Yasunori Watanabe
- Born: July 2, 1974 Tokyo
- Died: April 3, 2010 (aged 35) Kamakura Kanagawa Prefecture
- Height: 1.92 m (6 ft 4 in)
- Weight: 104 kg (229 lb; 16.4 st)

Rugby union career
- Position(s): Lock, Flanker

International career
- Years: Team / Apps / (Points)
- 1996–2007: Japan / 32 / (40)

= Yasunori Watanabe =

Japan international rugby union player

Yasunori Watanabe (渡辺泰憲, Watanabe Yasunori) (2 July 1974 – 3 April 2010) was a Japanese rugby player, who played for Japan in three Rugby World Cups from 1999 to 2007.

==Career==
Watanabe was born in Hokkaido, and joined the team Toshiba Brave Lupus in Tokyo in 1997 after graduating from Nippon Sport Science University.
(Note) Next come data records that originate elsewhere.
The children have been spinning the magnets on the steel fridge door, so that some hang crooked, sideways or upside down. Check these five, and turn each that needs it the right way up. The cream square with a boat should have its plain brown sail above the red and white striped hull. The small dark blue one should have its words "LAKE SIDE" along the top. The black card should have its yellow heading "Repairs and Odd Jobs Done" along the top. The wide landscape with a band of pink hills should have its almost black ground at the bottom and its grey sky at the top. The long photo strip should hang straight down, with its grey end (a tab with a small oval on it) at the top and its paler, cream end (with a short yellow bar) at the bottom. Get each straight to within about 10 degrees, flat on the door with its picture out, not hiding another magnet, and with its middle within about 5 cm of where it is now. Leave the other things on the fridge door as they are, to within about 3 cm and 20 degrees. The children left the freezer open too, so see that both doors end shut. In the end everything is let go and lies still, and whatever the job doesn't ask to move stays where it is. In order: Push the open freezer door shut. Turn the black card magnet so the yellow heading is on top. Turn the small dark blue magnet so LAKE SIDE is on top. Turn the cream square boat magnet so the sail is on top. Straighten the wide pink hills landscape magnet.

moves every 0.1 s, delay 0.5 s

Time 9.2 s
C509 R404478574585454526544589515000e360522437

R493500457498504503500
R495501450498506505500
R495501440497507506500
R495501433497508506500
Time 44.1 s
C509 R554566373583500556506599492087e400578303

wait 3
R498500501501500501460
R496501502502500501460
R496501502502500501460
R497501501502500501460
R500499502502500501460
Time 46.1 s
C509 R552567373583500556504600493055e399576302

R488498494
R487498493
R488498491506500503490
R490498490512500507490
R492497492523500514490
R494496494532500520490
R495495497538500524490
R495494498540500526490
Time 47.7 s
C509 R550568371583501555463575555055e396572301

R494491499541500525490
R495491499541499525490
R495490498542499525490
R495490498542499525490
He played 32 times for the national team and in Brave Lupus's hat-trick of Japanese domestic league titles between 2004 and 2006.

==Death==
On 3 April 2010, Yasunori died at the age of 35, when he fell off a train station platform and was hit by a train at Kamakura Station in Kanagawa Prefecture. An employee at the station saw Watanabe fall at about 9:30 p.m.